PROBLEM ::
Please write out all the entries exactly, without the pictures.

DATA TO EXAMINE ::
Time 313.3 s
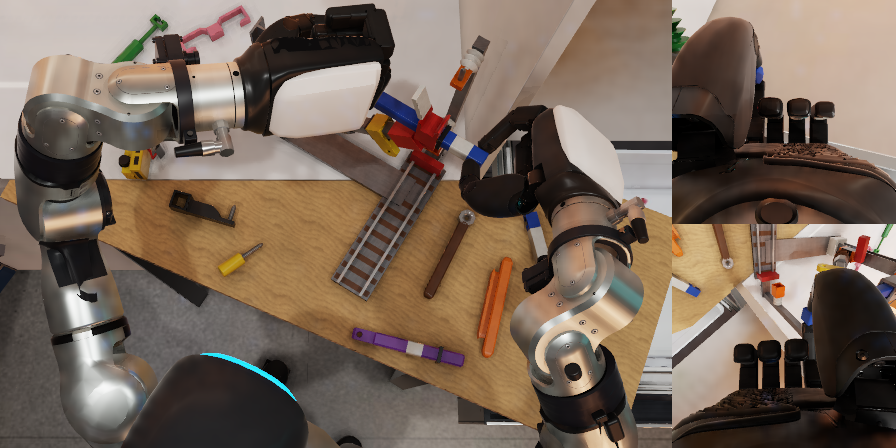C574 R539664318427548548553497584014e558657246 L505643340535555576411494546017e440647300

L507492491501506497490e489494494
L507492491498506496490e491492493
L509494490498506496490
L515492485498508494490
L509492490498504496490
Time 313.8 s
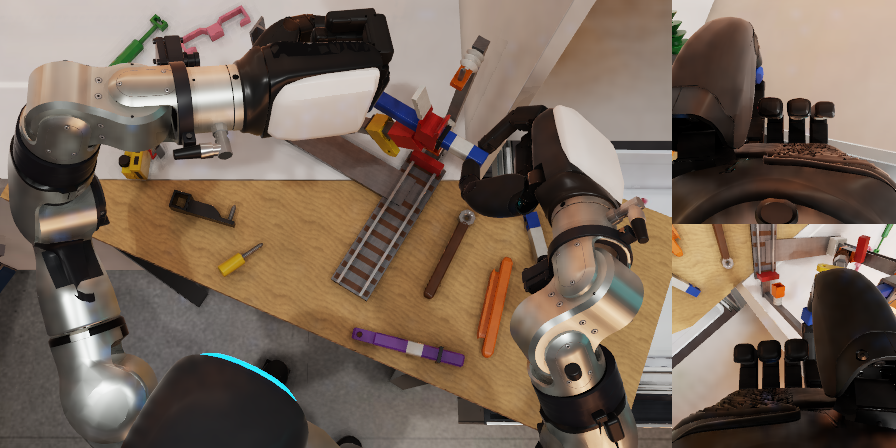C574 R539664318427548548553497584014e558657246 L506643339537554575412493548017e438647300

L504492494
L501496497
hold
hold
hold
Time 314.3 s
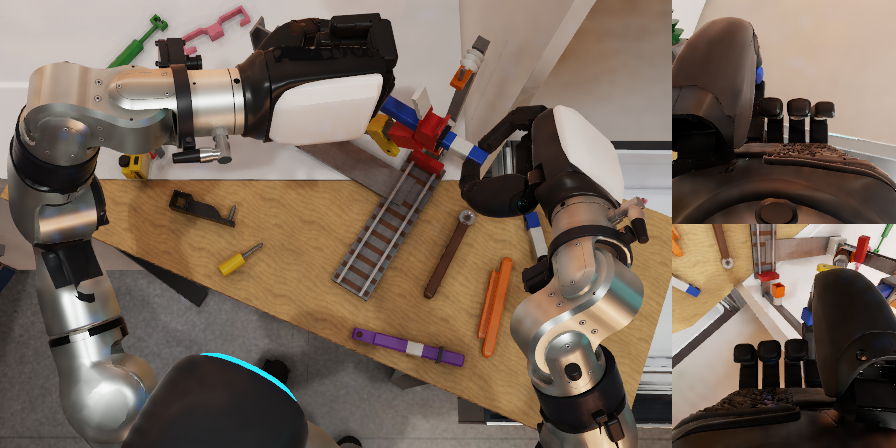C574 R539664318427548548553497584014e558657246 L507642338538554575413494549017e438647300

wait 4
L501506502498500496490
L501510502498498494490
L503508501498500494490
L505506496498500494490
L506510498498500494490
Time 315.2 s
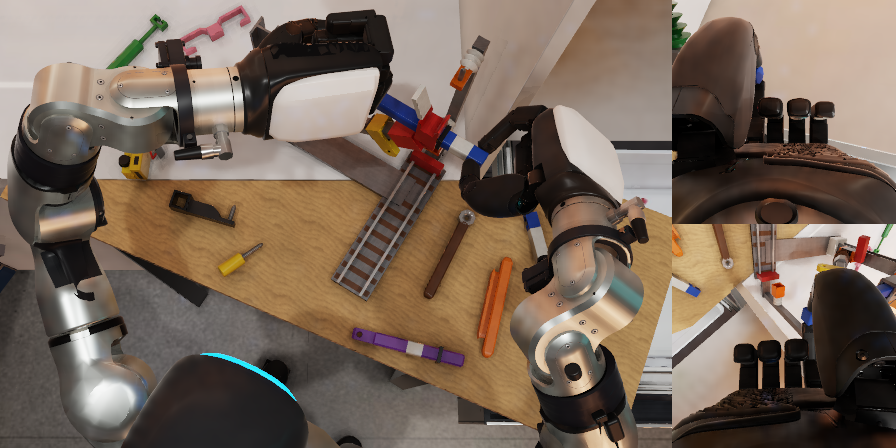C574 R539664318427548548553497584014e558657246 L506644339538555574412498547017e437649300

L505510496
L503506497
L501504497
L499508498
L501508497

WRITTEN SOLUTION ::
Time 313.3 s
C574 R539664318427548548553497584014e558657246 L505643340535555576411494546017e440647300

L507492491501506497490e489494494
L507492491498506496490e491492493
L509494490498506496490
L515492485498508494490
L509492490498504496490
Time 313.8 s
C574 R539664318427548548553497584014e558657246 L506643339537554575412493548017e438647300

L504492494
L501496497
hold
hold
hold
Time 314.3 s
C574 R539664318427548548553497584014e558657246 L507642338538554575413494549017e438647300

wait 4
L501506502498500496490
L501510502498498494490
L503508501498500494490
L505506496498500494490
L506510498498500494490
Time 315.2 s
C574 R539664318427548548553497584014e558657246 L506644339538555574412498547017e437649300

L505510496
L503506497
L501504497
L499508498
L501508497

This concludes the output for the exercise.